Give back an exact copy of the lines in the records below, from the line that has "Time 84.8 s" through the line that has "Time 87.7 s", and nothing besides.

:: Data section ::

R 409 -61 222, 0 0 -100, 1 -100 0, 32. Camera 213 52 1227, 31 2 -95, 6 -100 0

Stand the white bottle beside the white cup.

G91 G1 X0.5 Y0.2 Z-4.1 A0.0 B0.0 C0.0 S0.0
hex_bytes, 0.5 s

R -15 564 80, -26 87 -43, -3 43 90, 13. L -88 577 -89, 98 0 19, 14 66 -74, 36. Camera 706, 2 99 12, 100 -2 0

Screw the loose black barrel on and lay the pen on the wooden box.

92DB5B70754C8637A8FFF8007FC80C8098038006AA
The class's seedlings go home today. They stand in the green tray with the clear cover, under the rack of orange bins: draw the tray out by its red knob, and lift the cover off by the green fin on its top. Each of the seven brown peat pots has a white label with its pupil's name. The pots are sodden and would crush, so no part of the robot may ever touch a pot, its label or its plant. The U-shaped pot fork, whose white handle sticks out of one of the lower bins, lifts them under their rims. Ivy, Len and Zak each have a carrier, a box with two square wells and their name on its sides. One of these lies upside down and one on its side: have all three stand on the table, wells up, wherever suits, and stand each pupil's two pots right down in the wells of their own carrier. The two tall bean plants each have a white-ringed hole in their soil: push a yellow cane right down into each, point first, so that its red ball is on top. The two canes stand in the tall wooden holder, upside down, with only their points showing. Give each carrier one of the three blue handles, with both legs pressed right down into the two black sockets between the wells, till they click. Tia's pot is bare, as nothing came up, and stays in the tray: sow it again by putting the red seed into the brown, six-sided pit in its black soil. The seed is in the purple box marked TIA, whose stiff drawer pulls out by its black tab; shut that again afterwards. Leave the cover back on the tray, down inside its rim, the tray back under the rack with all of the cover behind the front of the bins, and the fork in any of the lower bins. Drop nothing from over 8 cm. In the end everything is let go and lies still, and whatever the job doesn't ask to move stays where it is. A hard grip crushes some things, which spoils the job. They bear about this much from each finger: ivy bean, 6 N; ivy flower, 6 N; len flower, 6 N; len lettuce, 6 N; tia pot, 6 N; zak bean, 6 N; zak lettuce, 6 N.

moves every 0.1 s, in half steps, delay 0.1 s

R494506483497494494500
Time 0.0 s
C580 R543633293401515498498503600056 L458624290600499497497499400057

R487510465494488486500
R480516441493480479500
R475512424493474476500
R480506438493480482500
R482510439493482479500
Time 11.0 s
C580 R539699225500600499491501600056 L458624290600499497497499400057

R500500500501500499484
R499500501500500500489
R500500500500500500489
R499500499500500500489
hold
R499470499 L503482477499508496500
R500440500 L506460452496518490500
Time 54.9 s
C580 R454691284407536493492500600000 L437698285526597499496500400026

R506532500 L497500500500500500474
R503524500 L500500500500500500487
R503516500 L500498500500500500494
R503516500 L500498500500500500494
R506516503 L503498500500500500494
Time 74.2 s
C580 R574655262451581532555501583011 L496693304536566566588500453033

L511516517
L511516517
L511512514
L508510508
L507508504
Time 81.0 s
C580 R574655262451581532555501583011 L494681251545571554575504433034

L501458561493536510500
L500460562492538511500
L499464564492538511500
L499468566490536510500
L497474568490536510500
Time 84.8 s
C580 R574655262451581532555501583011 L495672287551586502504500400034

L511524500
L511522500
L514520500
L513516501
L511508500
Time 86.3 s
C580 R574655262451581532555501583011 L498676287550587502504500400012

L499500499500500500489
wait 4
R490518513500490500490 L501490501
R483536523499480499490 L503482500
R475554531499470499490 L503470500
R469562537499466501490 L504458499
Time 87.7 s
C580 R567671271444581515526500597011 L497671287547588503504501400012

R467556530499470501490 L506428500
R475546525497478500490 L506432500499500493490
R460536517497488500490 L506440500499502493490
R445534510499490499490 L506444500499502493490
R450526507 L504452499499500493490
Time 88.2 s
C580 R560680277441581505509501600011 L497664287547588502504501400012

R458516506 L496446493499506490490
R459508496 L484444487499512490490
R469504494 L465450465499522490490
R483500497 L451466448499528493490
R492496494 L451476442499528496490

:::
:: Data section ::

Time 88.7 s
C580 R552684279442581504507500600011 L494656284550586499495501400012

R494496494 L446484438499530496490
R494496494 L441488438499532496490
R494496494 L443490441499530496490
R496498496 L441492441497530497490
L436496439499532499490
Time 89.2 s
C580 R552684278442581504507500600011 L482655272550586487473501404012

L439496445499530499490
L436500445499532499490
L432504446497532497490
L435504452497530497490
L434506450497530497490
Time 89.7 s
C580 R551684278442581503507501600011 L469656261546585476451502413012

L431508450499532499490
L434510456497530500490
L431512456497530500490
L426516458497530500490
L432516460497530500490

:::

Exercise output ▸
Time 84.8 s
C580 R574655262451581532555501583011 L495672287551586502504500400034

L511524500
L511522500
L514520500
L513516501
L511508500
Time 86.3 s
C580 R574655262451581532555501583011 L498676287550587502504500400012

L499500499500500500489
wait 4
R490518513500490500490 L501490501
R483536523499480499490 L503482500
R475554531499470499490 L503470500
R469562537499466501490 L504458499
Time 87.7 s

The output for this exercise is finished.